Machine comprehension of text is one of the ultimate goals of natural language processing. While the ability of a machine to understand text can be assessed in many different ways, in recent years, several benchmark datasets have been created to focus on answering questions as a way to evaluate machine comprehension (Richardson et al., 2013; Hermann et al., 2015; Hill et al., 2016; Weston et al., 2016; Rajpurkar et al., 2016). In this setup, typically the machine is first presented with a piece of text such as a news article or a story. The machine is then expected to answer one or multiple questions related to the text.
In most of the benchmark datasets, a question can be treated as a multiple choice question, whose correct answer is to be chosen from a set of provided candidate answers (Richardson et al., 2013; Hill et al., 2016). Presumably, questions with more given candidate answers are more challenging. The Stanford Question Answering Dataset (SQuAD) introduced recently by Rajpurkar et al. (2016) contains such more challenging questions whose correct answers can be any sequence of tokens from the given text. Moreover, unlike some other datasets whose questions and answers were created automatically in Cloze style (Hermann et al., 2015; Hill et al., 2016), the questions and answers in SQuAD were created by humans through crowdsourcing, which makes the dataset more realistic. Given these advantages of the SQuAD dataset, in this paper, we focus on this new dataset to study machine comprehension of text. A sample piece of text and three of its associated questions are shown in Table 1.
Traditional solutions to this kind of question answering tasks rely on NLP pipelines that involve multiple steps of linguistic analyses and feature engineering, including syntactic parsing, named entity recognition, question classification, semantic parsing, etc.
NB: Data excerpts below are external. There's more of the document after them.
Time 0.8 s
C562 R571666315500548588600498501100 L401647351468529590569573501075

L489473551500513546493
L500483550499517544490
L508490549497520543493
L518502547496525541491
Recently, with the advances of applying neural network models in NLP, there has been much interest in building end-to-end neural architectures for various NLP tasks, including several pieces of work on machine comprehension(Hermann et al., 2015; Hill et al., 2016; Yin et al., 2016; Kadlec et al., 2016; Cui et al., 2016). However, given the properties of previous machine comprehension datasets, existing end-to-end neural architectures for the task either rely on the candidate answers (Hill et al., 2016; Yin et al., 2016) or assume that the answer is a single token (Hermann et al., 2015; Kadlec et al., 2016; Cui et al., 2016), which make these methods unsuitable for the SQuAD dataset. In this paper, we propose a new end-to-end neural architecture to address the machine comprehension problem as defined in the SQuAD dataset.
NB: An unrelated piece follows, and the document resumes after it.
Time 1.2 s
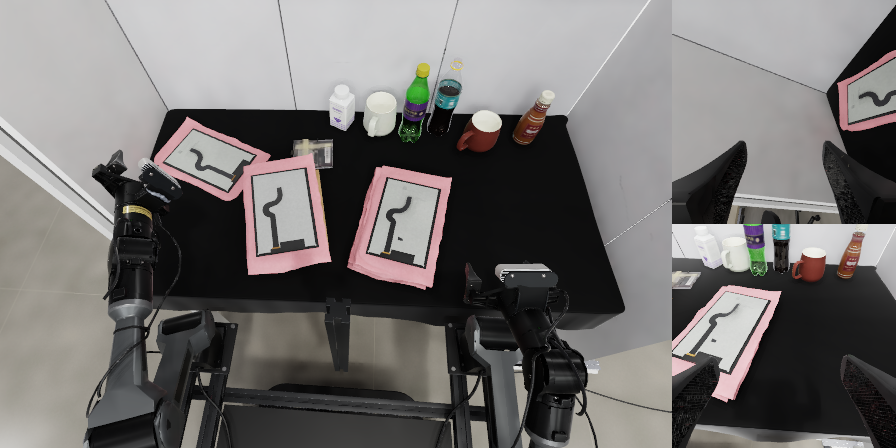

Specifically, observing that in the SQuAD dataset many questions are paraphrases of sentences from the original text, we adopt a match-LSTM model that we developed earlier for textual entailment (Wang & Jiang, 2016). We further adopt the Pointer Net (Ptr-Net) model developed by Vinyals et al. (2015), which enables the predictions of tokens from the input sequence only rather than from a larger fixed vocabulary and thus allows us to generate answers that consist of multiple tokens from the original text. We propose two ways to apply the Ptr-Net model for our task: a sequence model and a boundary model. We also further extend the boundary model with a search mechanism. Experiments on the SQuAD dataset show that our two models both outperform the best performance reported by Rajpurkar et al. (2016). Moreover, using an ensemble of several of our models, we can achieve very competitive performance on SQuAD.
Our contributions can be summarized as follows: (1) We propose two new end-to-end neural network models for machine comprehension, which combine match-LSTM and Ptr-Net to handle the special properties of the SQuAD dataset. (2) We have achieved the performance of an exact match score of 67.9% and an F1 score of 77.0% on the unseen test dataset, which is much better than the feature-engineered solution (Rajpurkar et al., 2016). Our performance is also close to the state of the art on SQuAD, which is 71.6% in terms of exact match and 80.4% in terms of F1 from Salesforce Research. (3) Our further analyses of the models reveal some useful insights for further improving the method. Beisdes, we also made our code available online 111 https://github.com/shuohangwang/SeqMatchSeq.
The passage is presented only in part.